People, young and old, are rushing to school, not to refine competence, but to seek that hallowed sealed paper, so that they can run with it to their employers to qualify for promotions.

To answer this call, the education sector sensed this demand and, in the liberal capitalistic fashion, responded by increasing the supply for higher education training opportunities.

Institutions that were offering diplomas graduated to become university colleges. But all this is not enough. In a bid to respond to this paper chase, education institutions are being ‘creatively flexible’ to fit into the flexible schedule of the customer.

This creative flexibility is unfortunately being stretched to its limits where colleges are busy competing with each other who shall manage to reduce the most the timelines between enrolling for college and acquiring your certificate.

It is no longer awkward to hear that someone, especially the celebrity political types, have enrolled in a university part-time and completed a four-year degree in less than two years.

Either the society is breeding an amazingly high number of geniuses or the pieces of papers we are giving out as degree and diploma certificates are no more valuable than the paper they are printed on.

Our education qualifications have been watered down through systematic, prevalent greed and corruption. We have become a society obsessed with short-termism and embedded into greedy practises. Our pursuit has become that form over content.

No wonder we were all up in arms when ranking in schools was banned. How else do we show how vain we are by parading our children as trophy bounties in a competition?

How else do we prove to employers that we can do the job if not by displaying shining certificates from questionable institutions?
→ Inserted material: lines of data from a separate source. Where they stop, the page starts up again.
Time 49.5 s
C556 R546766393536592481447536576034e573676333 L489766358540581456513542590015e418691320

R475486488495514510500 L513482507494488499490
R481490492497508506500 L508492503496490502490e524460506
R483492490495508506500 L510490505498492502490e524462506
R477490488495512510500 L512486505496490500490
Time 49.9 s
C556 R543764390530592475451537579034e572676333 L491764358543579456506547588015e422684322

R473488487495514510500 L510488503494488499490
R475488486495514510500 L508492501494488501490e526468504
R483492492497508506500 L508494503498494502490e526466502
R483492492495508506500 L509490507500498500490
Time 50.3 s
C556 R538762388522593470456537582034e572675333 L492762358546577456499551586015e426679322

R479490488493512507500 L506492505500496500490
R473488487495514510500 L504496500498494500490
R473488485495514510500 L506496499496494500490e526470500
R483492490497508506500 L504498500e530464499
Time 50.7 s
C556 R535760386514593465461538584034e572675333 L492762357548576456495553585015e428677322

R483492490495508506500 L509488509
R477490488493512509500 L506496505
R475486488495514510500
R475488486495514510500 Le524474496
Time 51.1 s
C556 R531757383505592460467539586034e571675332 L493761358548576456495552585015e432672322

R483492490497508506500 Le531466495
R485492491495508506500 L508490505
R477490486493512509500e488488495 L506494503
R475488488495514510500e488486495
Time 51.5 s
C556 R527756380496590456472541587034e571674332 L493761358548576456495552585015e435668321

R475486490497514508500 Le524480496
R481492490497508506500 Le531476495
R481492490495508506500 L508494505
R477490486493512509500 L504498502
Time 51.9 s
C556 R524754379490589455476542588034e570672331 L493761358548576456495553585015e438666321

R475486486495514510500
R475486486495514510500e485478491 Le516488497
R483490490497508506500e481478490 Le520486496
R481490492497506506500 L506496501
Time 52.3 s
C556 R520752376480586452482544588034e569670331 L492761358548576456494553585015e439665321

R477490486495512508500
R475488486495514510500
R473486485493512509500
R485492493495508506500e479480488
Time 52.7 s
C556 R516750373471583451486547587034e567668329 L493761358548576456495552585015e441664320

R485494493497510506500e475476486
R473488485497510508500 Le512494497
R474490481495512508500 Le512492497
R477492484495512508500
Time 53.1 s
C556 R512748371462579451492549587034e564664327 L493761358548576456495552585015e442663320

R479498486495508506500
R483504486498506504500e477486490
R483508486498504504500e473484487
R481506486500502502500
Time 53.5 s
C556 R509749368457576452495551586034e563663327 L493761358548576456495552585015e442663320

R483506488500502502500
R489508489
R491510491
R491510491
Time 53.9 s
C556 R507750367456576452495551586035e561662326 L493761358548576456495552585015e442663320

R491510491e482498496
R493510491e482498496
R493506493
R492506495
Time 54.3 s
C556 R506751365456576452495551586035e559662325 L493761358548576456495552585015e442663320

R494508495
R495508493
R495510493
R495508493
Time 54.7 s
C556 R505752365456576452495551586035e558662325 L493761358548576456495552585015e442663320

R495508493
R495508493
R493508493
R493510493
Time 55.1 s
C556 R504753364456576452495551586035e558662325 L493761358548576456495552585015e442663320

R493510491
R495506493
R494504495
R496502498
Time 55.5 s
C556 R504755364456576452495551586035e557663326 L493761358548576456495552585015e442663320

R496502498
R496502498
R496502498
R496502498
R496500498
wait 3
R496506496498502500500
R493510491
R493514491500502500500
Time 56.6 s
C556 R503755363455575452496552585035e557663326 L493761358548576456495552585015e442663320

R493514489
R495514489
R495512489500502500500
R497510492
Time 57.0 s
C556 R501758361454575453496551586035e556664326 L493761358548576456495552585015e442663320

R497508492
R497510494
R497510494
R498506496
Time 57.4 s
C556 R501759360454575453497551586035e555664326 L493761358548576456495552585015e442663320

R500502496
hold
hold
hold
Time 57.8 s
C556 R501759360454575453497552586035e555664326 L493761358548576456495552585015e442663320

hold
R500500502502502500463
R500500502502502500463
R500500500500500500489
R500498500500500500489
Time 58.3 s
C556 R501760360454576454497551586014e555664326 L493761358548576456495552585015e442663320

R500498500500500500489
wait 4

Why work hard when we can be lazy, work smart and get more reward?

As employers, how well do we show that we are a progressive company but by lining boardrooms with fellows with shining academic certificates and a lot of theories overflowing their well-kempt hair?

As parents, how well do we prove to ourselves to have been successful if we do not pressure children to take prestigious courses for which they are mildly interested and will be forced to cheat to pass them?

Who cares, for as long as they pass with distinction and bring home the certificate for all relatives and friends to come and see?

As college owners and lecturers, how else do we satisfy demand from a gullible, greedy society that is not interested to hold you accountable on standards and quality control since none of them will do due diligence anyway?

It doesn’t matter who we are, we are all accomplices to the atrocities that define the disaster that is our education system. I am afraid it may be fact to say that while we were all probably born intelligent, education did a good job of ruining us all.